Love isn’t supposed to be so wicked. The heart needn’t be tested like this. And still I throw the first punch, the second, and all those others until people pull me off of him.

He woke up under the urinal with his front tooth chipped and lips bleeding. The blood was congealing to him to the surface below. He realizes he must have been here awhile. The place where his cheek is making love to the floor smells of other men and he wishes he had the mind to get up and run from this place or at least wash the stale piss from his face.

He didn’t give a shit about anything anymore. Look what that stupid bitch had done to him….again. Why the fuck does he continue to go back to her for more? His dick knows the answer and somehow never relays this to his brain because hell if they would do this over and over again if they were on the same page. Or, maybe they would. At this point he was unsure of anything.

He looks over at his twisted fingers and bruised knuckles. In their grip is a tiny magazine he remembered picking up from the top of the urinal. It wasn’t full of Jesus like the usual ones, but little poems. He thought that was weird. What dude wants to read poems with his cock in his hand? What dude wants to read poems while he is drunk for that matter? Apparently, he thought, I’m that sort of dude, but look what it got me….busted teeth and a mouth full of urine water.

The little magazine stared at him in his dead eye from his mutilated hand. He wondered if his neck was broken and maybe he couldn’t get up or if he was just sick to death of repeating his miseries. He just lay there breathing in the disrespect of other men, men just like him and thought considering his actions in life, this was as good a penance as any other.

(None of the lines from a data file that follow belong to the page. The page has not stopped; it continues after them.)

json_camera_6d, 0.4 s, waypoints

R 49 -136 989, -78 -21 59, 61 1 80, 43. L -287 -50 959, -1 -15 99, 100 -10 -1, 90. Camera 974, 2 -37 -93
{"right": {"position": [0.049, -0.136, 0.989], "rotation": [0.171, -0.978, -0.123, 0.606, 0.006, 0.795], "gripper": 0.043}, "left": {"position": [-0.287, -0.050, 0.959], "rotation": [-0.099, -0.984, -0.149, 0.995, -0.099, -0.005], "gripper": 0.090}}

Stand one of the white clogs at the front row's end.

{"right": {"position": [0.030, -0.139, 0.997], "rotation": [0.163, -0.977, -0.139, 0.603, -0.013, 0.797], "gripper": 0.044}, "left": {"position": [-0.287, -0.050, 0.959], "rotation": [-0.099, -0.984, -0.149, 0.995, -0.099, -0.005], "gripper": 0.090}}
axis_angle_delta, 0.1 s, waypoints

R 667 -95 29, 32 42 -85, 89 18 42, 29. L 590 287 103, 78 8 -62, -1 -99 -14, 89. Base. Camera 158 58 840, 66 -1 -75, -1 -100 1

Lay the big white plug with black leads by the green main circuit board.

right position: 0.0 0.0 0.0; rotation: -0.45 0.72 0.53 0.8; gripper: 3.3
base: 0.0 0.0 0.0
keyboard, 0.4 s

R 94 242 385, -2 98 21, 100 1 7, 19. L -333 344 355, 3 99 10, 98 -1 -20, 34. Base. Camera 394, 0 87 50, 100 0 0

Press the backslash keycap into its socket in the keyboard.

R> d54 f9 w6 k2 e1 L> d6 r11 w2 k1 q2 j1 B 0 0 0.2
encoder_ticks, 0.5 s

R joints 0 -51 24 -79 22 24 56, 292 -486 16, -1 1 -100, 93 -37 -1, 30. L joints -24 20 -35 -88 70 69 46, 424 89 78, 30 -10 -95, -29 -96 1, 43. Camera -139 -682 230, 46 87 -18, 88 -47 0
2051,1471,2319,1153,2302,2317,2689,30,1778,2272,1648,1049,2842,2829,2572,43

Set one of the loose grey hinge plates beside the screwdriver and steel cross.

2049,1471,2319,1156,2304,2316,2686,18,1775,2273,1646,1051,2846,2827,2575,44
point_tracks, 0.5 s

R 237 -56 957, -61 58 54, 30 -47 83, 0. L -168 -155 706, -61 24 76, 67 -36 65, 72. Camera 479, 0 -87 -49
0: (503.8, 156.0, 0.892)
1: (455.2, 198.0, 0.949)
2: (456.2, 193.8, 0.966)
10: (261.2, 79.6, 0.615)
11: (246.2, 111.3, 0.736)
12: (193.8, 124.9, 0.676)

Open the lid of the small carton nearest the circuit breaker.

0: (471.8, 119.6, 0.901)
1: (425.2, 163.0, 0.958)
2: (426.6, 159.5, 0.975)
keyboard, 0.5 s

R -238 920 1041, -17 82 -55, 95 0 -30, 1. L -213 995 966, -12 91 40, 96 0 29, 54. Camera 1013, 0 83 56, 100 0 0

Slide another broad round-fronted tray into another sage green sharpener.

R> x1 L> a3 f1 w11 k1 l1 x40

“What’s that filthy-looking liquid you’re pouring on the carpet?” demanded Belle during the cocktail party.

“It’s what’s left of my soul,” Ron replied, eyeing the fluid, and the watery ice cubes that fell on the avocado-colored shag carpeting.

“Oh, don’t be so dramatic,” said Belle, lifting her finger to signal white-suited minions, who hurried in and began an extensive scrubbing operation, using brightly-colored sponges to remove the stain.

“The pink in the liquid is residue of my brain, and the runny red is my blood, sweat, and tears you have wrung out of me in our relationship,” Ron added as Belle supervised the scrubbing operation.

“Do you ever look at this from my perspective? Do you know how much work I do to keep things on track?” she queried as one of the minions moved from the carpet, and began scrubbing the toes of her white plastic boots.

Prone on the carpet, Ron drifted into a dream, encountering his identity from a past life:

“I’m Roy, I run the neighborhood hardware store on Saturday mornings and beyond. I have sharp, penetrating eyes, but a friendly manner. I have been here forever, and will remain here throughout eternity. I chain-smoke and fantasize about committing bizarre sexual crimes. ‘Yes, a radio transistor, sir? Right away.’ I live in a faded yellow house in our respectable tree-lined neighborhood. I fix the neighborhood’s bicycles and kites, with a bright sparkle in my eye. Why are you judging me?”

In the past life, Belle’s earlier soul had been Roy’s 9th victim.

Ron licked Belle’s white boots and she kicked him in the teeth. He slathered around on the heavy fabric, looking for molar remnants, and she kicked him some more, spilling blood onto the carpet.